I think there's a case to keep them inconsistent between str and html. The str representation is monospaced so having 2 quotes takes up a lot more space on the screen than the html version so it's not so cumbersome to have quotes in the html representation. Just to flag this...if the str representation gets changed then the pl.from_repr
function needs to be updated.
I think there's a case to keep them inconsistent between str and html. The str representation is monospaced so having 2 quotes takes up a lot more space on the screen than the html version so it's not so cumbersome to have quotes in the html representation. Just to flag this...if the str representation gets changed then the
pl.from_repr
function needs to be updated.
This is a really weak argument to defend the inconsistency.
I agree that pl.from_repr
also needs a change. My suggestion is that the Series/DataFrame str representations should emulate what the html representations do, where Series is just treated as a 1-column DataFrame with minimal modifications (the shape-tuple)(code pointers here and here). I mentioned this in another issue related to this one. Overall I think it's much easier if we can just unify the representation styles and Series/DataFrame logic treatments, and it should help both in terms of consistency and beauty, as well as easier code maintenance.

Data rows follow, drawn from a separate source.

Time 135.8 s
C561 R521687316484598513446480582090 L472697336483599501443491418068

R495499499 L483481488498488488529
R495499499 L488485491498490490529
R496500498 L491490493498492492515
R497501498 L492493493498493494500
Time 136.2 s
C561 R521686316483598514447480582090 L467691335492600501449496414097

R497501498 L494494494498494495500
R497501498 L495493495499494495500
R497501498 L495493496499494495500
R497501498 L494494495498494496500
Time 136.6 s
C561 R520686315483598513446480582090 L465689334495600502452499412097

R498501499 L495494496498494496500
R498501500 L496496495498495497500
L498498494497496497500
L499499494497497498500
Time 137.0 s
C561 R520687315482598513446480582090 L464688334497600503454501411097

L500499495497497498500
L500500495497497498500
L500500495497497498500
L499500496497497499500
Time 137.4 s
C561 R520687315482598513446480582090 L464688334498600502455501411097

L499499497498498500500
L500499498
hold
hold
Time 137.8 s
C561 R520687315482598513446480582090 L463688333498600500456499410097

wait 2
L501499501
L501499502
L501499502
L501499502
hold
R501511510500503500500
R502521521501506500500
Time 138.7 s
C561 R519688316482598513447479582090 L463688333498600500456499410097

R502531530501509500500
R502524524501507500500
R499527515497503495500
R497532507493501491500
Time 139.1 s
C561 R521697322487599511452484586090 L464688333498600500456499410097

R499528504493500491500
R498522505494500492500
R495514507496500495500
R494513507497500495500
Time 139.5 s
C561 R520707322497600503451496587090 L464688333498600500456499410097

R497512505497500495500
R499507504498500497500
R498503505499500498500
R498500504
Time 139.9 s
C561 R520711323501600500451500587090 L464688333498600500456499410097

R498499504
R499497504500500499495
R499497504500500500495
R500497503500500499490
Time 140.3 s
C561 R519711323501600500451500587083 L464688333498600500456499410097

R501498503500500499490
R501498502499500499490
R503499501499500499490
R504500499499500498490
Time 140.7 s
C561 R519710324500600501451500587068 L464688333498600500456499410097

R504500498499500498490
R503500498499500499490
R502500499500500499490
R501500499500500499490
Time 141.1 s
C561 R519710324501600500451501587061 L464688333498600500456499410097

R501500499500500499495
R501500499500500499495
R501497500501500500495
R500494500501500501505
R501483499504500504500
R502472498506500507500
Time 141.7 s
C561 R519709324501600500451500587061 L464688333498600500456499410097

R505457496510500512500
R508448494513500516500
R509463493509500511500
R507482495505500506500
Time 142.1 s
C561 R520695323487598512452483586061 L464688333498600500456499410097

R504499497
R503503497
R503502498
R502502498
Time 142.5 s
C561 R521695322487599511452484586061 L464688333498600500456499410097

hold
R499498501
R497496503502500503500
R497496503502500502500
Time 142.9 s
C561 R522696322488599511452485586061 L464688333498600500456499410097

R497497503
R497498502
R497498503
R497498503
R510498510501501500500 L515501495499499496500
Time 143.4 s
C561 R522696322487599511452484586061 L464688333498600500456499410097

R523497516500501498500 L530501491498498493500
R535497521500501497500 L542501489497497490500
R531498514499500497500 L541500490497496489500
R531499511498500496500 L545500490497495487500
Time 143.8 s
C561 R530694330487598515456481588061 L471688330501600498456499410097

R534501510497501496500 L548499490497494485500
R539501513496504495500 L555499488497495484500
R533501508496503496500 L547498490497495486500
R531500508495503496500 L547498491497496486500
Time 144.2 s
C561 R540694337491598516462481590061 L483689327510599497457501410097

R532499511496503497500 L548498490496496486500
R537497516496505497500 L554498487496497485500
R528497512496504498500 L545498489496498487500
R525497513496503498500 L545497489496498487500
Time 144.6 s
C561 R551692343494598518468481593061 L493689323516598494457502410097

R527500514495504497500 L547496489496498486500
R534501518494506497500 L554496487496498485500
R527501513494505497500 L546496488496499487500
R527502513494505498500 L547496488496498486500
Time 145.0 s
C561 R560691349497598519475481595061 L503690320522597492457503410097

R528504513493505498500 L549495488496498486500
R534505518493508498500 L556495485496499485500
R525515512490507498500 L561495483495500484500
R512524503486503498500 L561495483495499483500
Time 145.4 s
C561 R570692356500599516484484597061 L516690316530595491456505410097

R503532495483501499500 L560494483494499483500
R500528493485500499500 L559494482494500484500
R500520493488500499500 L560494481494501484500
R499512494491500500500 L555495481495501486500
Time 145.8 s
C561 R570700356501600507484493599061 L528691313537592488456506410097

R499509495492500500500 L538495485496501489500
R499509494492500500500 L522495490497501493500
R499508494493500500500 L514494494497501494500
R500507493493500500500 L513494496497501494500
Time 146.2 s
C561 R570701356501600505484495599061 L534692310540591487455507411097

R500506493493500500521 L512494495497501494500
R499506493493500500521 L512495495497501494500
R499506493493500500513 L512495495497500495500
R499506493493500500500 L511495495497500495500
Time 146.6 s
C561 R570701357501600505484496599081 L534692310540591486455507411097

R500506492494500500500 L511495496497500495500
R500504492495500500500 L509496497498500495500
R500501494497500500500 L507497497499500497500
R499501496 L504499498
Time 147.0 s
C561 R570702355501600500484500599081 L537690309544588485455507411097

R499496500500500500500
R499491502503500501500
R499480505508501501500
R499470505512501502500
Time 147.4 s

I'm certainly biased towards the status quo, I won't deny that. If you erased my memory then I can't imagine defending inconsistency. While I acknowledge that, I like the quotes in vsc and I like being able to do print and get the monospacing output without quotes. If you told me I had to choose both with quotes or both without I don't know which I'd prefer.
Description
The normal
pl.DataFrame
repr shows items in astr
column without quotes, which I think is a good idea because (1) it takes up less space and (2) the column type is always shown anyway (and (3) it is consistent with how other packages visualize string items).However, the HTML representation in a Jupyter notebook wraps every str item in double quotes:
This is inconsistent with the normal repr and arguably worse for the reasons mentioned above. Therefore, I suggest to not wrap string items in quotes in the HTML repr as well.